[DAGCombiner] Use computeKnownBits to match rotate patterns that have had their amount masking modified by simplifyDemandedBits

SimplifyDemandedBits can remove bits from the masks for the shift amounts we need to see to detect rotates. This patch uses zeroes from computeKnownBits to fill in some of these mask bits to make the match work. As currently written this calls computeKnownBits even when the mask hasn't been simplified because it made the code simpler. If we're worried about compile time performance we can improve this. I know we're talking about making a rotate intrinsic, but hopefully we can go ahead and do this change and just make sure the rotate intrinsic also handles it. Differential Revision: https://reviews.llvm.org/D47116 llvm-svn: 332895
2024-10-22 20:43:44 +02:00 · 2018-05-21 21:09:18 +00:00 · 2018-05-21 21:09:18 +00:00 · ac8a899f0f
commit ac8a899f0f
parent 93fe0f0f18
3 changed files with 30 additions and 57 deletions
--- a/lib/CodeGen/SelectionDAG/DAGCombiner.cpp
+++ b/lib/CodeGen/SelectionDAG/DAGCombiner.cpp
@ -4823,7 +4823,8 @@ bool DAGCombiner::MatchRotateHalf(SDValue Op, SDValue &Shift, SDValue &Mask) {
 // reduces to a rotate in direction shift2 by Pos or (equivalently) a rotate
 // in direction shift1 by Neg.  The range [0, EltSize) means that we only need
 // to consider shift amounts with defined behavior.
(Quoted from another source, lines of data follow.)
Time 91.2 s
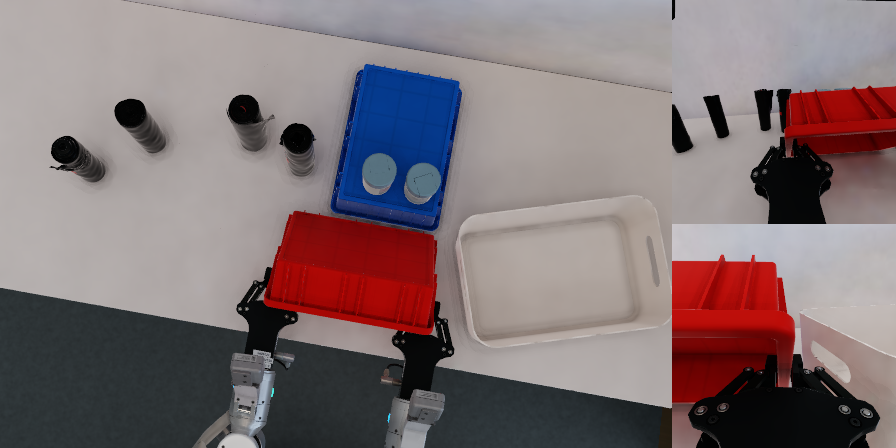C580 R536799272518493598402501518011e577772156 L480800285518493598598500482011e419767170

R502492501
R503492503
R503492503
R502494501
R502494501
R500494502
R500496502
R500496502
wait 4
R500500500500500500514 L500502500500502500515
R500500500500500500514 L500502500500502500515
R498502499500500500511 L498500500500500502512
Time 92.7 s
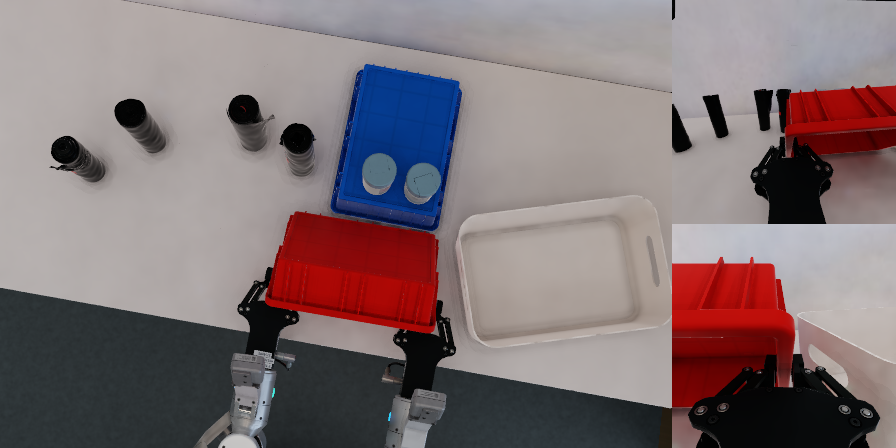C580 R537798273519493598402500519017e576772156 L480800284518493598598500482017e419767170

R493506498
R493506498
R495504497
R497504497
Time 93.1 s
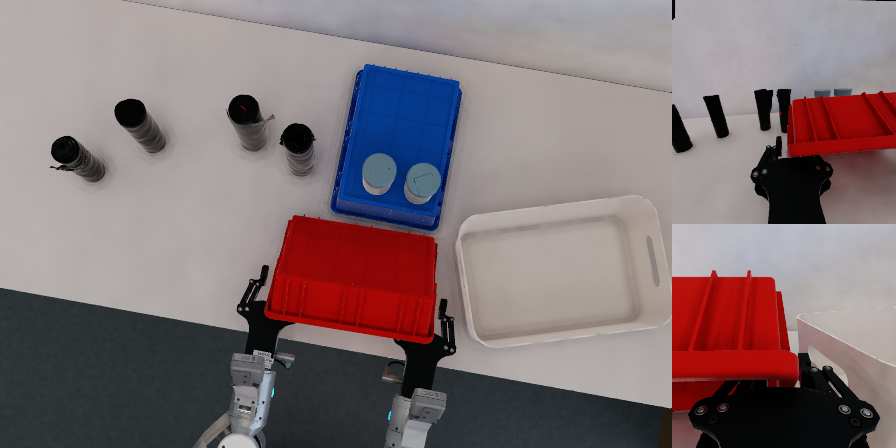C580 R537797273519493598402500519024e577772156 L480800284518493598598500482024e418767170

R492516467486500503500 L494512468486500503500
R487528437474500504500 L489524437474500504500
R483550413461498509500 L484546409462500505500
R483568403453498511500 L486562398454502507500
-static bool matchRotateSub(SDValue Pos, SDValue Neg, unsigned EltSize) {
+static bool matchRotateSub(SDValue Pos, SDValue Neg, unsigned EltSize,
+                           SelectionDAG &DAG) {
  // If EltSize is a power of 2 then:
  //
  //  (a) (Pos == 0 ? 0 : EltSize - Pos) == (EltSize - Pos) & (EltSize - 1)
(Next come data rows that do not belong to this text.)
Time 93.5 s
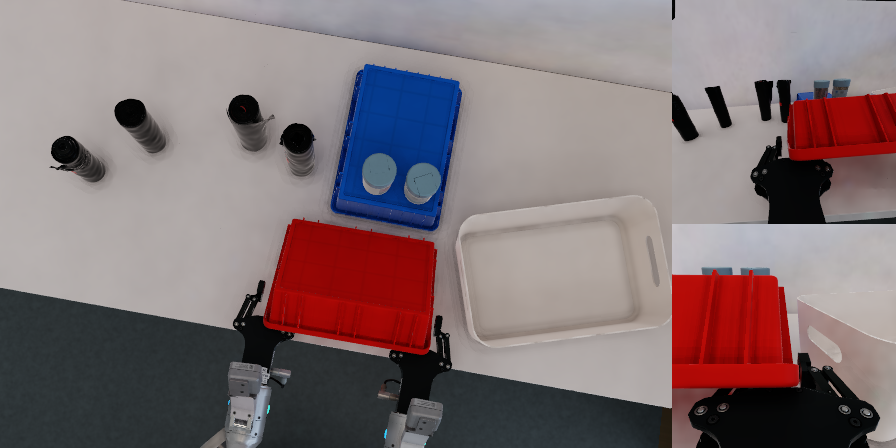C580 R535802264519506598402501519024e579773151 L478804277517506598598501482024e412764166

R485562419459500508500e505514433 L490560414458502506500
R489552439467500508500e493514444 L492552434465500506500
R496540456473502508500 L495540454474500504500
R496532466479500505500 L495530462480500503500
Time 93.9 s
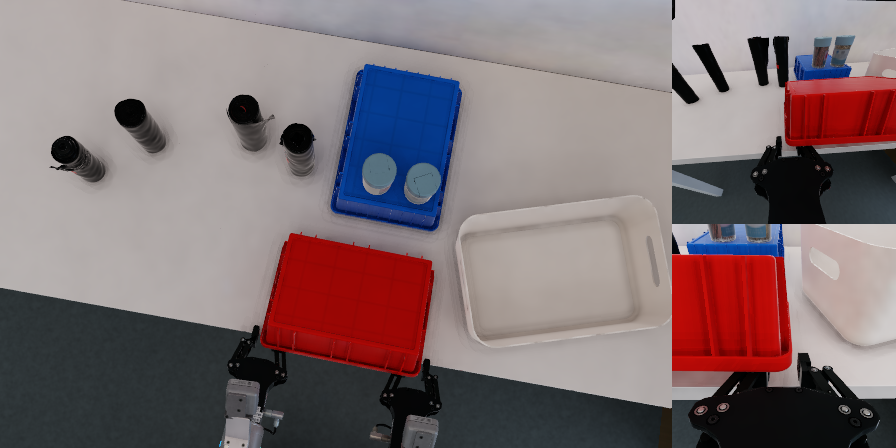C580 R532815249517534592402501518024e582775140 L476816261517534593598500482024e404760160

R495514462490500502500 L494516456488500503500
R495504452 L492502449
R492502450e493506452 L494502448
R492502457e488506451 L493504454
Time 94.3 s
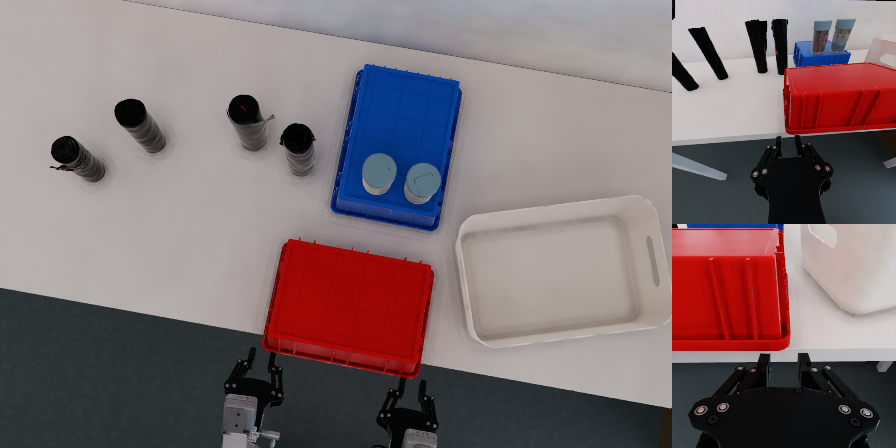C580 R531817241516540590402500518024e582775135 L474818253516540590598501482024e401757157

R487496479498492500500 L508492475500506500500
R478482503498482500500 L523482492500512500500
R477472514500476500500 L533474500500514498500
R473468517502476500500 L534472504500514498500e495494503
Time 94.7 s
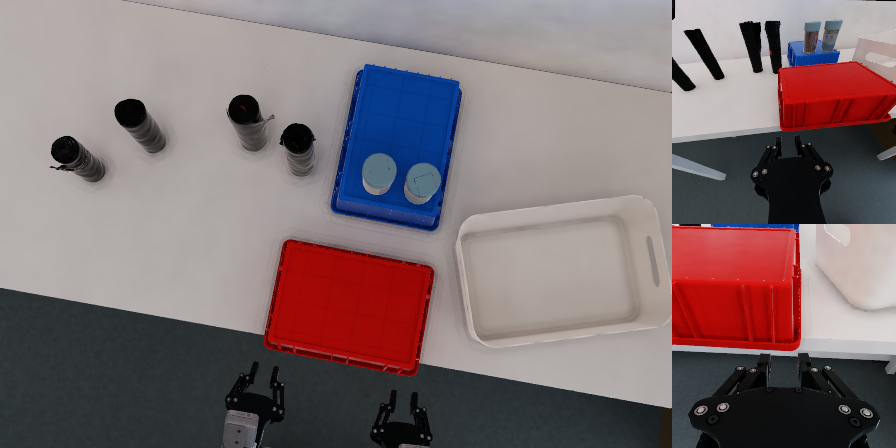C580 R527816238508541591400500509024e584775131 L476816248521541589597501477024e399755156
@ -4858,9 +4859,13 @@ static bool matchRotateSub(SDValue Pos, SDValue Neg, unsigned EltSize) {
  unsigned MaskLoBits = 0;
  if (Neg.getOpcode() == ISD::AND && isPowerOf2_64(EltSize)) {
    if (ConstantSDNode *NegC = isConstOrConstSplat(Neg.getOperand(1))) {
-      if (NegC->getAPIntValue() == EltSize - 1) {
+      KnownBits Known;
+      DAG.computeKnownBits(Neg.getOperand(0), Known);
+      unsigned Bits = Log2_64(EltSize);
+      if (NegC->getAPIntValue().getActiveBits() <= Bits &&
+          ((NegC->getAPIntValue() | Known.Zero).countTrailingOnes() >= Bits)) {
        Neg = Neg.getOperand(0);
-        MaskLoBits = Log2_64(EltSize);
+        MaskLoBits = Bits;
      }
    }
  }
@ -4875,10 +4880,16 @@ static bool matchRotateSub(SDValue Pos, SDValue Neg, unsigned EltSize) {

  // On the RHS of [A], if Pos is Pos' & (EltSize - 1), just replace Pos with
  // Pos'.  The truncation is redundant for the purpose of the equality.
-  if (MaskLoBits && Pos.getOpcode() == ISD::AND)
-    if (ConstantSDNode *PosC = isConstOrConstSplat(Pos.getOperand(1)))
-      if (PosC->getAPIntValue() == EltSize - 1)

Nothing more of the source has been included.